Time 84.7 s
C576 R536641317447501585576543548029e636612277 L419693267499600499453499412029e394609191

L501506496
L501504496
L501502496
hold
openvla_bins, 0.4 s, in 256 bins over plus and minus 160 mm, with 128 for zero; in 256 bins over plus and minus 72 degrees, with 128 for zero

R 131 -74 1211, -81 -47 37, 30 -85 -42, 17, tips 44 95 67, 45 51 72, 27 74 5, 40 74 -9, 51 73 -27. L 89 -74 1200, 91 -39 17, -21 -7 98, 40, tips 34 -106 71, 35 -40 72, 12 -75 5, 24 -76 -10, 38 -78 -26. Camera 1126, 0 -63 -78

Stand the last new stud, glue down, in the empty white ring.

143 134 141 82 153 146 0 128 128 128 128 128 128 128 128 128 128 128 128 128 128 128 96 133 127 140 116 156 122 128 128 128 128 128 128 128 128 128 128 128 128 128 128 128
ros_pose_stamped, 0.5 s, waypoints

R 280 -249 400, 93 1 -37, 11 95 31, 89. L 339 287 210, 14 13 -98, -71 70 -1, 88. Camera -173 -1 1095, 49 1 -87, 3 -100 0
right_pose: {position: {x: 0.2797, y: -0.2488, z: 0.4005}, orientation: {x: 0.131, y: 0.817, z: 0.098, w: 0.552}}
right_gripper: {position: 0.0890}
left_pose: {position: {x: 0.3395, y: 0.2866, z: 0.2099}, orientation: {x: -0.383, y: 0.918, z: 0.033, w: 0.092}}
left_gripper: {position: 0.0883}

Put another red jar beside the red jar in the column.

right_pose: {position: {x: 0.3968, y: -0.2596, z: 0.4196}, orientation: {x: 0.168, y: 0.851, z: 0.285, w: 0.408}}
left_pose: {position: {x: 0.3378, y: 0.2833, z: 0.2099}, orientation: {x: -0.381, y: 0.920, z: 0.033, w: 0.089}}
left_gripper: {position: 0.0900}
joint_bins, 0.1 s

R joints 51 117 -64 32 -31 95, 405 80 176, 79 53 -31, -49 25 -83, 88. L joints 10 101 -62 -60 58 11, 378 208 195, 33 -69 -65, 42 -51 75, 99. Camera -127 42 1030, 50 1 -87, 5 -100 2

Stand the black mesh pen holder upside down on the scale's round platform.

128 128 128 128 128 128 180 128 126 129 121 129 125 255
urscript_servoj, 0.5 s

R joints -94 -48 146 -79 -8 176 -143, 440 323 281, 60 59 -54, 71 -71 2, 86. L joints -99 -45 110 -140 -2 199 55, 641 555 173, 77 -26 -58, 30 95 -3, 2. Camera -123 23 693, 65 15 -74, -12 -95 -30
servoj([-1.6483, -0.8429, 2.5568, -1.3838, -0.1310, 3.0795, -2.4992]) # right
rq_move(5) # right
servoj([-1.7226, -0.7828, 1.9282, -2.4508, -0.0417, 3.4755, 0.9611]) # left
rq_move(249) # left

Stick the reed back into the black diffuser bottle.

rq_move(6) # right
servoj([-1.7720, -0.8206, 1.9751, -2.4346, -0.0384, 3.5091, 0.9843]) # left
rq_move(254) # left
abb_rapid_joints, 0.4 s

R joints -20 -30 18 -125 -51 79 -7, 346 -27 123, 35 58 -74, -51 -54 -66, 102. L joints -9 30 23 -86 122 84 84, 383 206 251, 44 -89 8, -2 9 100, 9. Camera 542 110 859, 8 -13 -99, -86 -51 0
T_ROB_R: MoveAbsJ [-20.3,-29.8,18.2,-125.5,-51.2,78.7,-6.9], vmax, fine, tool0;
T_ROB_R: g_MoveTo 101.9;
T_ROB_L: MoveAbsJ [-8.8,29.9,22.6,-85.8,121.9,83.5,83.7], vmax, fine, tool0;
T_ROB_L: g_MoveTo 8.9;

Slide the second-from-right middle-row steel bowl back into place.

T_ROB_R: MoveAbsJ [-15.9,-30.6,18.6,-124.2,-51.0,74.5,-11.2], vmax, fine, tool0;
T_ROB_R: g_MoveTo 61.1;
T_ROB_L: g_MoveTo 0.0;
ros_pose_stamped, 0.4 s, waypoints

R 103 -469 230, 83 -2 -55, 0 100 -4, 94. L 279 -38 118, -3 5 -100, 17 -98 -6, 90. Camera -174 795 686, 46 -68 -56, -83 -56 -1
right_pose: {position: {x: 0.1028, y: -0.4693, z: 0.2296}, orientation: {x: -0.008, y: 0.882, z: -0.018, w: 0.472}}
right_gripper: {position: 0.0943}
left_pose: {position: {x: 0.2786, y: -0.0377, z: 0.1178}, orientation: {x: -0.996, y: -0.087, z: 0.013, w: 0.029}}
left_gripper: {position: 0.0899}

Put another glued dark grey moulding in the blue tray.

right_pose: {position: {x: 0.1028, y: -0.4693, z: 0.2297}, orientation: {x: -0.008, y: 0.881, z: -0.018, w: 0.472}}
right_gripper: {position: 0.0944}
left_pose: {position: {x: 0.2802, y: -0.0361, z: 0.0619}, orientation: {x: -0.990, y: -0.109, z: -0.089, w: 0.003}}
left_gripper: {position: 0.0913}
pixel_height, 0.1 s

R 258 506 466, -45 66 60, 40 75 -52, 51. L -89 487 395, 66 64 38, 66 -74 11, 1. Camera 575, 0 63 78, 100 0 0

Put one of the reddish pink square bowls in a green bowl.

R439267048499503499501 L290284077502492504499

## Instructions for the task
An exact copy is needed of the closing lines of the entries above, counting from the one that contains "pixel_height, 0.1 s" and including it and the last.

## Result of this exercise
pixel_height, 0.1 s

R 258 506 466, -45 66 60, 40 75 -52, 51. L -89 487 395, 66 64 38, 66 -74 11, 1. Camera 575, 0 63 78, 100 0 0

Put one of the reddish pink square bowls in a green bowl.

R439267048499503499501 L290284077502492504499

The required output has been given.